Chapter 17: Visualizing Insights from Handwritten Content

In the previous chapters, we talked about and learned how to build Intelligent Document Processing (IDP) pipelines using Amazon Textract, Amazon Comprehend, and Amazon A2I. The advantage of setting up such pipelines is that you introduce automation into your operational processes and unlock insights that were previously not so evident. Speaking of insights, what are they exactly and why is everyone so interested in mining text, and of what use can they be?

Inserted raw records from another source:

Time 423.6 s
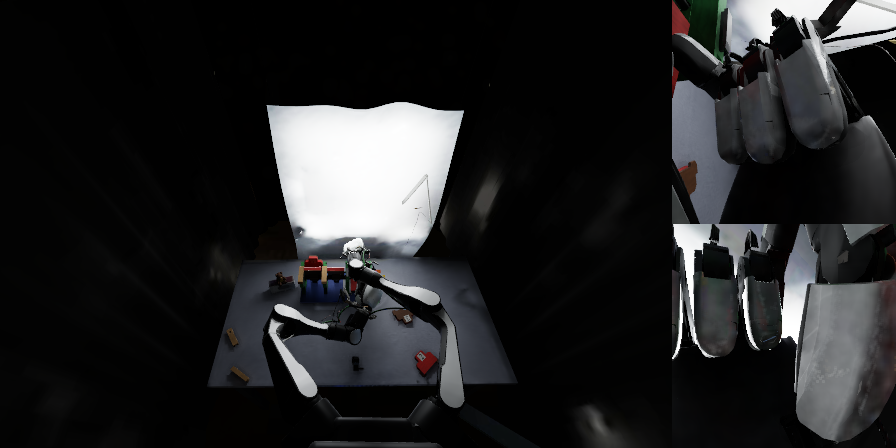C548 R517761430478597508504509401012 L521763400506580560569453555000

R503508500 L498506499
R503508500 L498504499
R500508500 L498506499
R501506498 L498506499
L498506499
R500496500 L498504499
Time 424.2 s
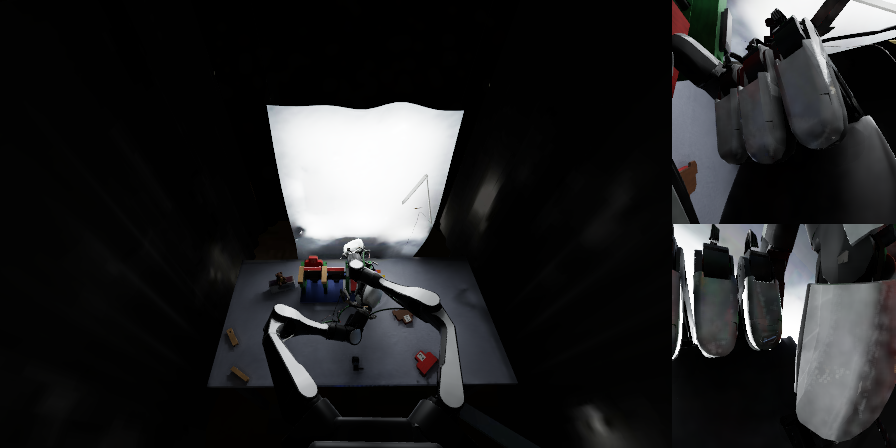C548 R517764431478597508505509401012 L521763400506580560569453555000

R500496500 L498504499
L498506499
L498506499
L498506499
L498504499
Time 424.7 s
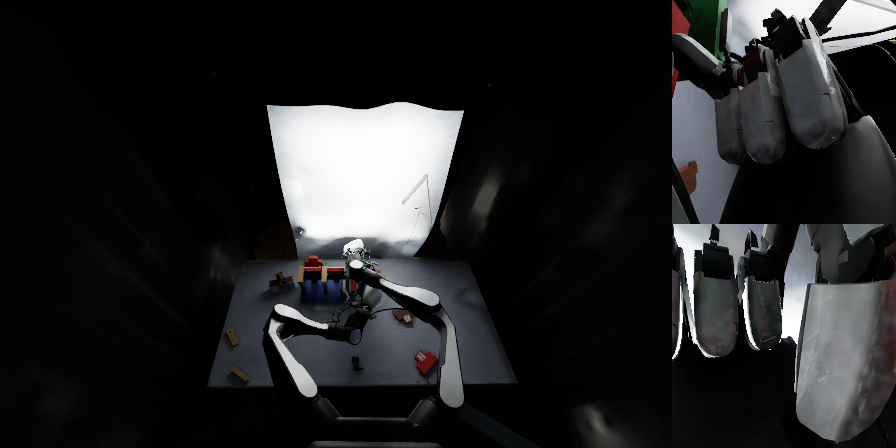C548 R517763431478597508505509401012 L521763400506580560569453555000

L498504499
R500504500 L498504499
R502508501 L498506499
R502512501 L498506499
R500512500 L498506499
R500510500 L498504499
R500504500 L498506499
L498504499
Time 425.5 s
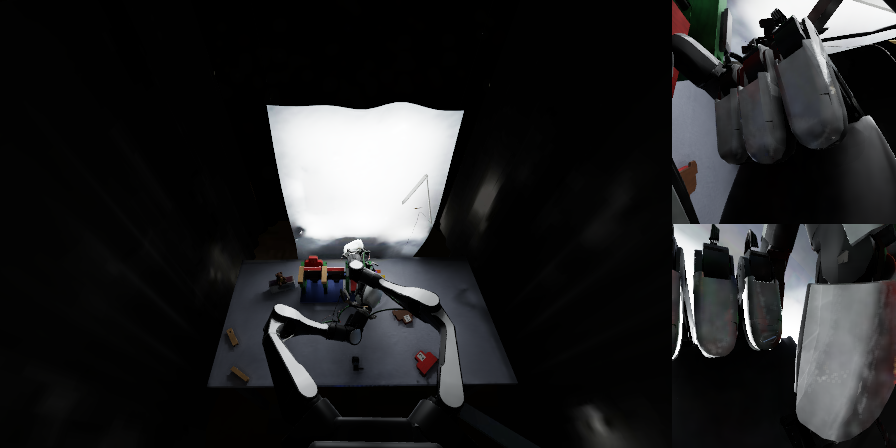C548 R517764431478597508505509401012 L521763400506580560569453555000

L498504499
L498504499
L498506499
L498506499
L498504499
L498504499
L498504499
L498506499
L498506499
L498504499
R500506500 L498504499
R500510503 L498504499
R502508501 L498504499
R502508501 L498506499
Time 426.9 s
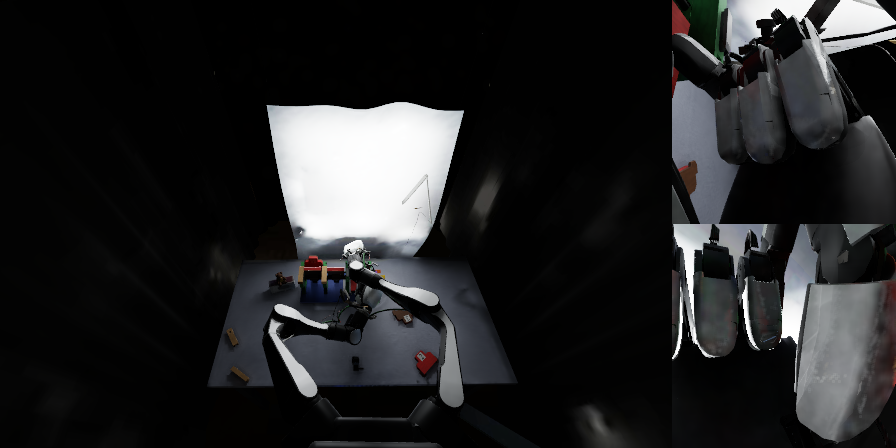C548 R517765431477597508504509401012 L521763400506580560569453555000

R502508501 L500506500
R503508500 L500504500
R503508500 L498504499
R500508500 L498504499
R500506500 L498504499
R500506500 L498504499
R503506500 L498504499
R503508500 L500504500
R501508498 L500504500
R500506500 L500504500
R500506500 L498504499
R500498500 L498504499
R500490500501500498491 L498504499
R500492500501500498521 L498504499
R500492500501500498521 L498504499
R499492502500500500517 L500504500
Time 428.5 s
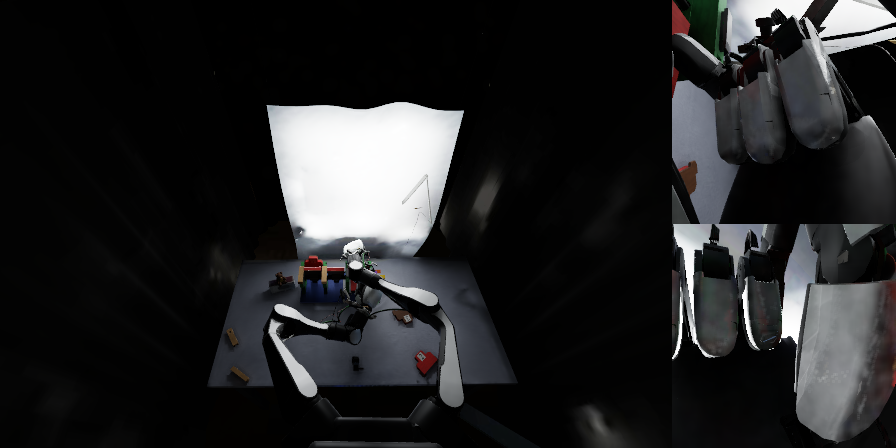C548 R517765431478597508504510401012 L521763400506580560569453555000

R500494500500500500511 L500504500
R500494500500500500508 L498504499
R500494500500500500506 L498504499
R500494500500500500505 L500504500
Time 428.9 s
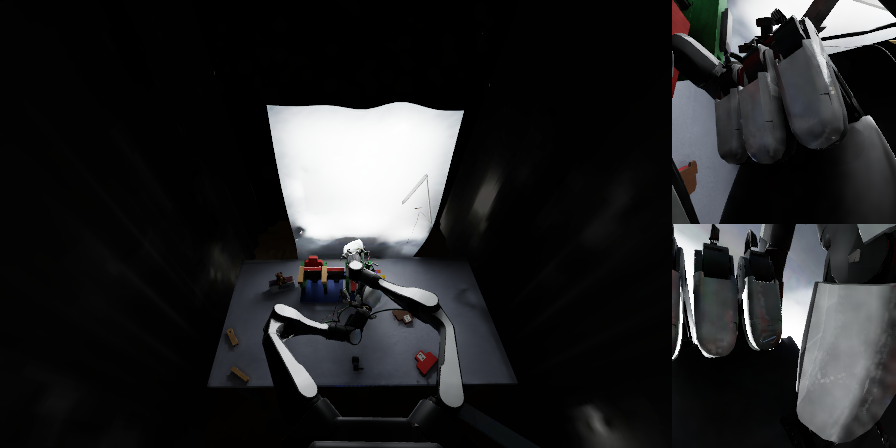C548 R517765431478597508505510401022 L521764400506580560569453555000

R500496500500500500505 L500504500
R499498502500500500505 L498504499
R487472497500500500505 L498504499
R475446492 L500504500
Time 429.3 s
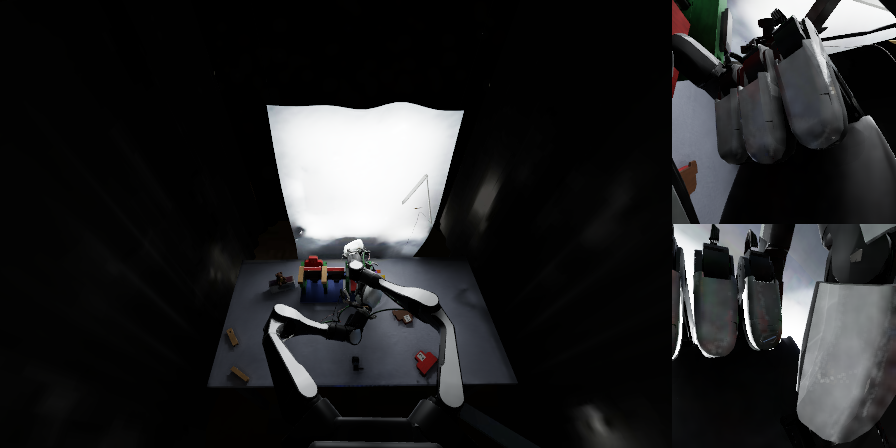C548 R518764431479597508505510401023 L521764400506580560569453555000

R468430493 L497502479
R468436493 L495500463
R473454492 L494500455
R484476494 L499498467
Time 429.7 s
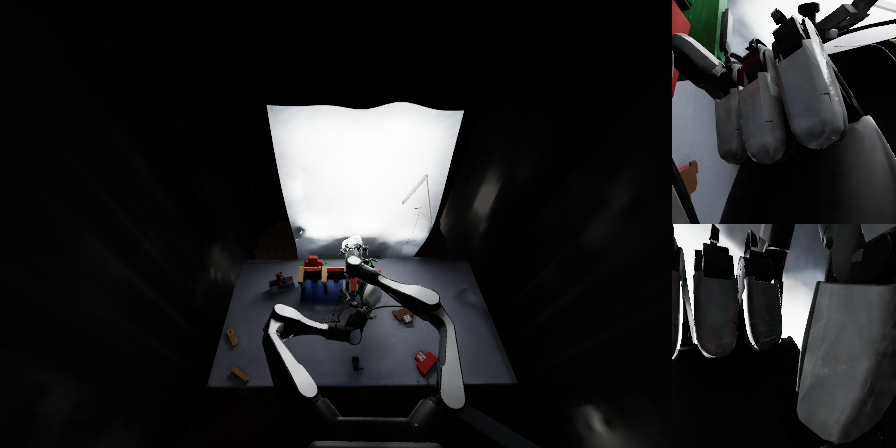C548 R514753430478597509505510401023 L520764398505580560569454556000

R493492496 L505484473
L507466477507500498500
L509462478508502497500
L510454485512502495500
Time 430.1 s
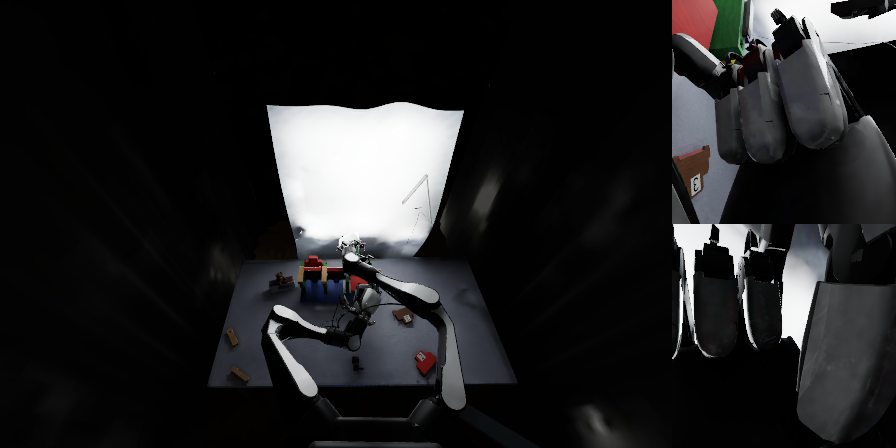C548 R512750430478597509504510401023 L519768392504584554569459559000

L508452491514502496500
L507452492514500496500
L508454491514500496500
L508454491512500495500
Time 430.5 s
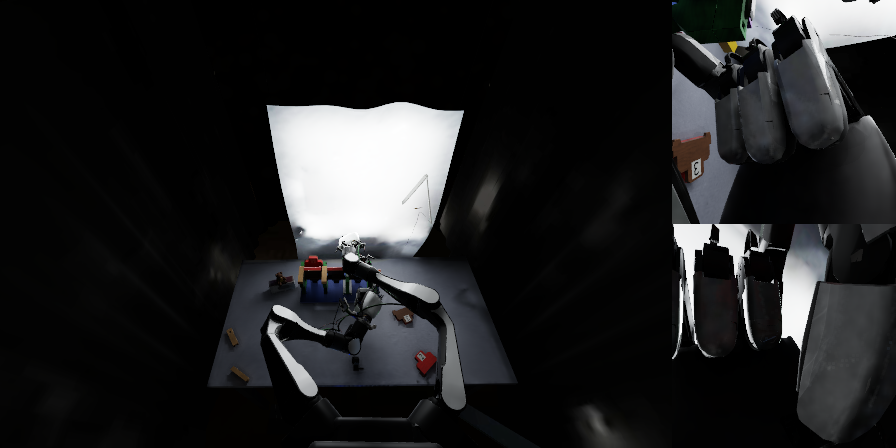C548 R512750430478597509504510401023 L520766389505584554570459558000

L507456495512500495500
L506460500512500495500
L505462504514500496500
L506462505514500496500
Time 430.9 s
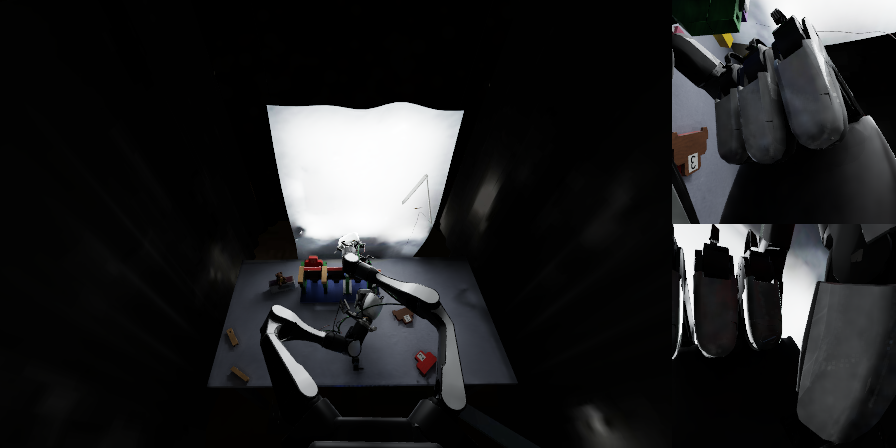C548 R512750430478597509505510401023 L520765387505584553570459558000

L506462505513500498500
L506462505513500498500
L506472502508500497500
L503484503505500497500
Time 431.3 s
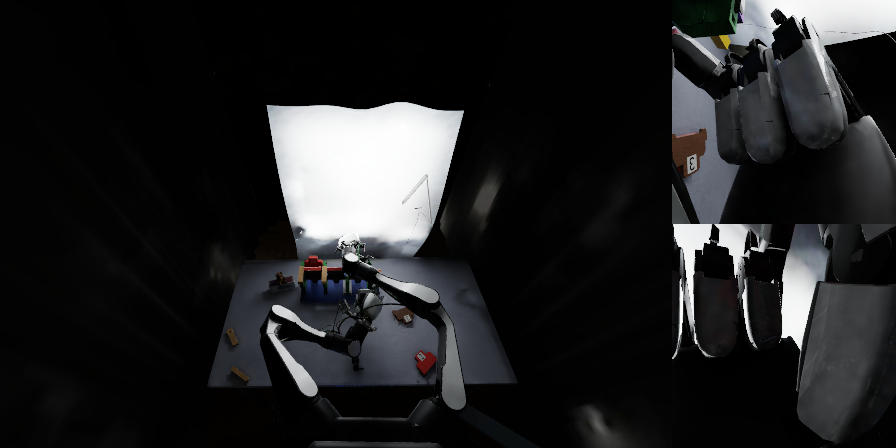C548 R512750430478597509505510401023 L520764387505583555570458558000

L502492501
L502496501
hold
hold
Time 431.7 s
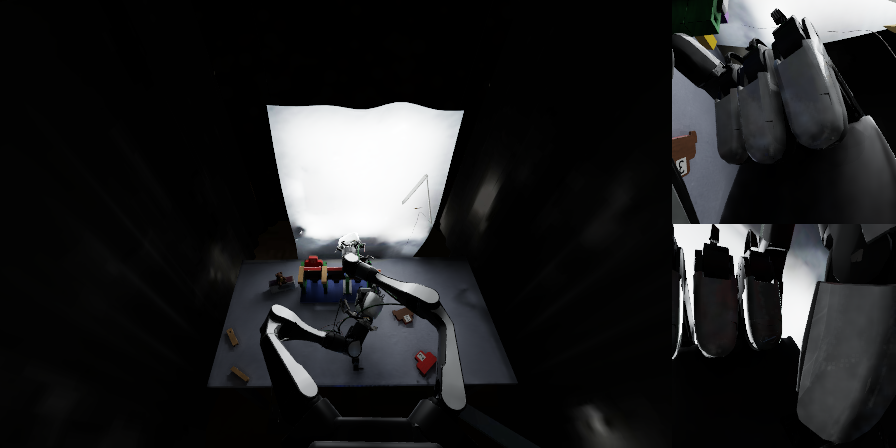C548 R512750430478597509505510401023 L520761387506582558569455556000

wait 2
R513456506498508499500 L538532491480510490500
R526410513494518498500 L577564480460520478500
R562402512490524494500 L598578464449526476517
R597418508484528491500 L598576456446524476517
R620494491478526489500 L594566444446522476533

To answer this, let's summon Doc Brown and Marty McFly's time-traveling car, the DeLorean from the movie Back to the Future, and travel back to Chapter 1, NLP in the Business Context and Introduction to AWS AI Services, to re-read the Understanding why NLP is becoming mainstream section. Remember now? Maybe this will help: according to Webster's dictionary (https://www.merriam-webster.com/), the word "insight" is defined as "the act or result of apprehending the inner nature of things or of seeing intuitively." You got it – it is all about uncovering useful information from seemingly vague or even mundane data. Simply put, it means to "see with clarity."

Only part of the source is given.